Sing Your Song (105 min) USA |
[watch trailer] [buy tickets] |
Saturday, 10/20, 7:00pm (Session VII)
Director: Susan Rostock
Producer: Michael Cohl
Description:
Sing Your Song is an up-close look at a great American, Harry Belafonte. A patriot to the last and a champion for worldwide human rights, Belafonte is one of the truly heroic cultural and political figures of the past sixty years. Told from Harry’s point of view, the film charts his life from a boy born in New York and raised in Jamaica, who returns to Harlem in his early teens where he discovers the American Negro Theater and the magic of performing. From there the film follows Belafonte’s rise from the jazz and folk clubs of Greenwich Village and Harlem to his emergence as a star. However, even as a superstar, the life of a black man in 1960s America was far from easy, and Belafonte was confronted with the same Jim Crow laws and prejudices that every other black man, woman and child in America was facing. Among other things, the film presents a brief look at the Civil Rights Movement through the eyes of an insider, someone who, despite his high profile, was not afraid to spend time in the trenches. From Harlem to Mississippi to Africa and South Central Los Angeles, Sing Your Song takes us on a journey through Harry Belafonte’s life, work and most of all, his conscience, as it inspires us all to action.
Biography:
Susanne Rostock’s filmmaking is a stunning thirty-even years of some of the most compelling documentaries from each decade. While a graduate student in film at NYU, as a reward she was given a print of Battle of Algiers by Pontecorvo to study over the weekend. It was in pouring over this poignant telling of rebellion that Susanne Rostock’s passion to create films that put a human face to struggle was born.

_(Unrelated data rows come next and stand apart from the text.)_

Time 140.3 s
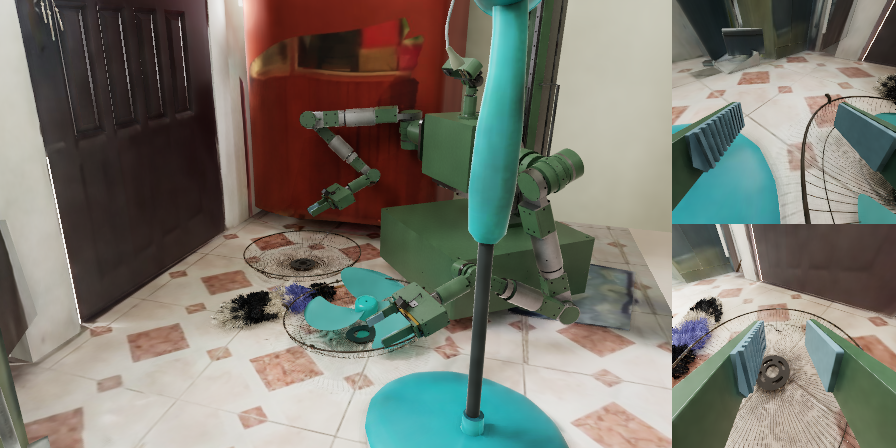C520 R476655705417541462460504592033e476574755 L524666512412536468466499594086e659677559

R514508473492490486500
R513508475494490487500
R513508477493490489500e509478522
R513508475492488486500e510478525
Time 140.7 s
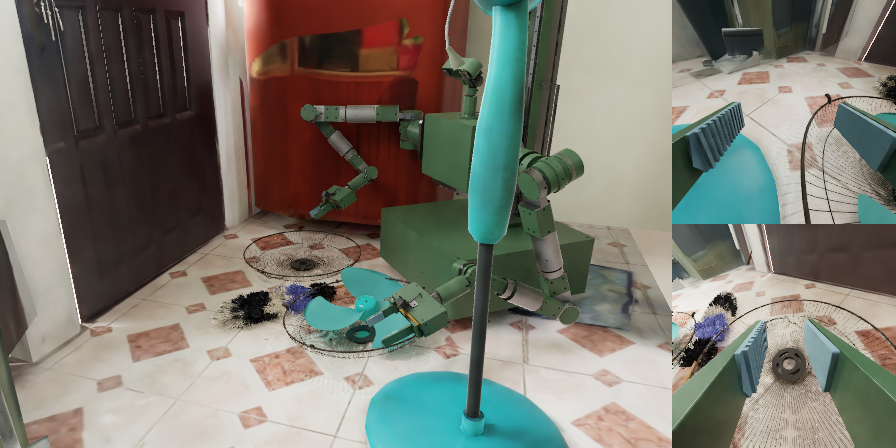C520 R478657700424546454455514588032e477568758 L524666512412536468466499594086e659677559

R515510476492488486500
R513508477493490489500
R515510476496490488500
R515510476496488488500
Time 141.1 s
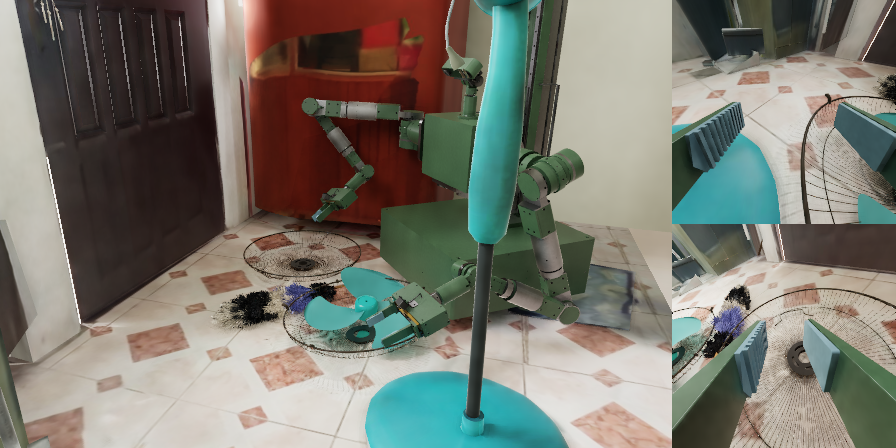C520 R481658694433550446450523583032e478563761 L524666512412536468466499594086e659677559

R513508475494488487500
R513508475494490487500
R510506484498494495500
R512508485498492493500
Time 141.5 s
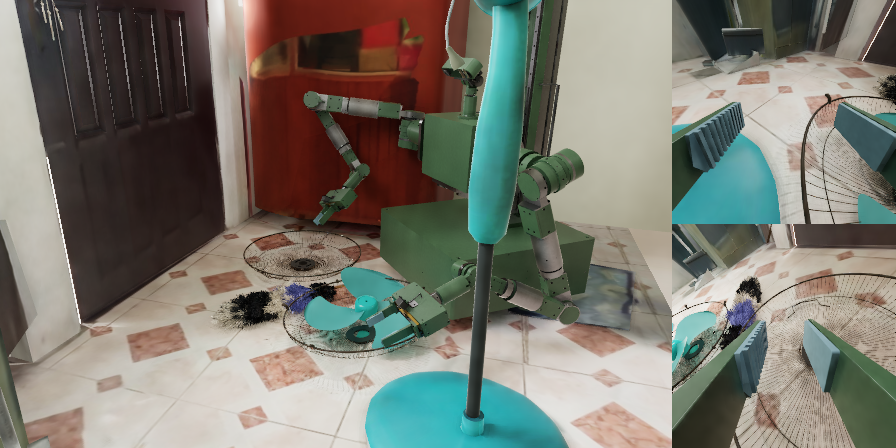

Upon receiving her MFA, she was awarded a grant from the Eli Lilly Endowment to make a film about an experimental halfway house for women convicts to spend the last six months of their sentence on the outside. Release, a critical success, became widely used in the campaign to restructure the criminal justice system for women. A second grant from the Eli Lilly Endowment allowed Susanne to explore an innovative model of multicultural education for American public schools. It’s All Us, with a strong grassroots campaign, became a much-acclaimed centerpiece for discussion about elementary school education. Her twenty years of multi award-winning collaboration as editor with director Michael Apted has produced such soulful and provocative films as The Long Way Home, two years in the life of Boris Grebenshikov, the first Russian musician to receive an American record contract.